Pulmonary arteriovenous malformations (PAVMs) are associated with severe neurological complications in hereditary haemorrhagic telangiectasia (HHT). Transthoracic contrast echocardiography (TTCE) is recommended for screening of pulmonary right-to-left shunts (RLS). Although growth of PAVMs is shown in two small studies, no studies on follow-up with TTCE exist.

All HHT patients underwent a second TTCE 5 years after initial screening. Patients with a history of PAVM embolisation were excluded. Pulmonary RLS grade on TTCE after 5 years was compared to the grade at screening.

200 patients (53.5% female, mean±sd age at screening 44.7±14.1 years) were included. Increase in RLS grade occurred in 36 (18%) patients, of whom six (17%) underwent embolisation. The change in grade between screening and follow-up was not more than one grade. Of patients with nontreatable pulmonary RLS at screening (n=113), 14 (12.4%) underwent embolisation. In patients without pulmonary RLS at initial screening (n=87), no treatable PAVMs developed during follow-up.

Within 5 years, no treatable PAVMs developed in HHT patients without pulmonary RLS at initial screening. Increase in pulmonary RLS grade occurred in 18% of patients, and never increased by more than one grade.
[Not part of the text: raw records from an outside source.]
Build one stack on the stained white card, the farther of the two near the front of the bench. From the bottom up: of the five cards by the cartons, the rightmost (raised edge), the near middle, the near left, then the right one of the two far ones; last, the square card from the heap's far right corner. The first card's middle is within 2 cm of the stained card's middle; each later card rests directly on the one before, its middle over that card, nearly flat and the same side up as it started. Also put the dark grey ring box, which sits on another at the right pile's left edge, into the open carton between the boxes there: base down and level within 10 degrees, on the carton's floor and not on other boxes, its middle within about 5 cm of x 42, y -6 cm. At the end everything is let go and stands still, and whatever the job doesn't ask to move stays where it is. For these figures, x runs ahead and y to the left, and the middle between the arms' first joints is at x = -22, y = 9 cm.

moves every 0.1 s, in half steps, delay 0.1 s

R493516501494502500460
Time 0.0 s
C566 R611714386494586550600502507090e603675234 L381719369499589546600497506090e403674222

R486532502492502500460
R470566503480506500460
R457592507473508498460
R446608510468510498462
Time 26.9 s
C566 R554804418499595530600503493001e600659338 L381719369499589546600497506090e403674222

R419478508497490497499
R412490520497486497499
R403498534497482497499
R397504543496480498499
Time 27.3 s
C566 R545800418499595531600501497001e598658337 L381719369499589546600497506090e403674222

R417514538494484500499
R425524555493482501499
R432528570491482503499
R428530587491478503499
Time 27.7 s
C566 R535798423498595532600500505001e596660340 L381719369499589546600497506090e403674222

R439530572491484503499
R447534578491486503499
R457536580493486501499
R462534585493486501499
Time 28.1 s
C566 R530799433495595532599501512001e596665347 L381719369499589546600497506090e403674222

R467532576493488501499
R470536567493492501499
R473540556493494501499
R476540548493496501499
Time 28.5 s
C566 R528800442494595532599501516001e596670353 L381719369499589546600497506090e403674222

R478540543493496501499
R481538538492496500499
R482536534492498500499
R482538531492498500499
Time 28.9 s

Of patients with nontreatable pulmonary RLS at initial screening, 12% underwent embolisation.

Abstract

Within 5 years, no treatable PAVMs developed in HHT patients who did not have pulmonary RLS at initial screening http://ow.ly/XoZLQ

Introduction

Pulmonary arteriovenous malformations (PAVMs) are abnormal vessels that replace the normal capillaries between the pulmonary arterial and venous circulation [1]. Up to 90% of PAVMs are associated with hereditary haemorrhagic telangiectasia (HHT), a rare autosomal dominant inherited disorder [2–4]. HHT is characterised by the presence of direct artery-to-vein communications, which vary from small telangiectasia (dilated microvessels) in skin and mucous membranes to large arteriovenous malformations, predominantly localised in the brain, liver and lungs [1, 5]. HHT consist of two main types: HHT type 1 and HHT type 2, which are caused by mutations in the ENG and ACVRL1 genes, respectively [6, 7].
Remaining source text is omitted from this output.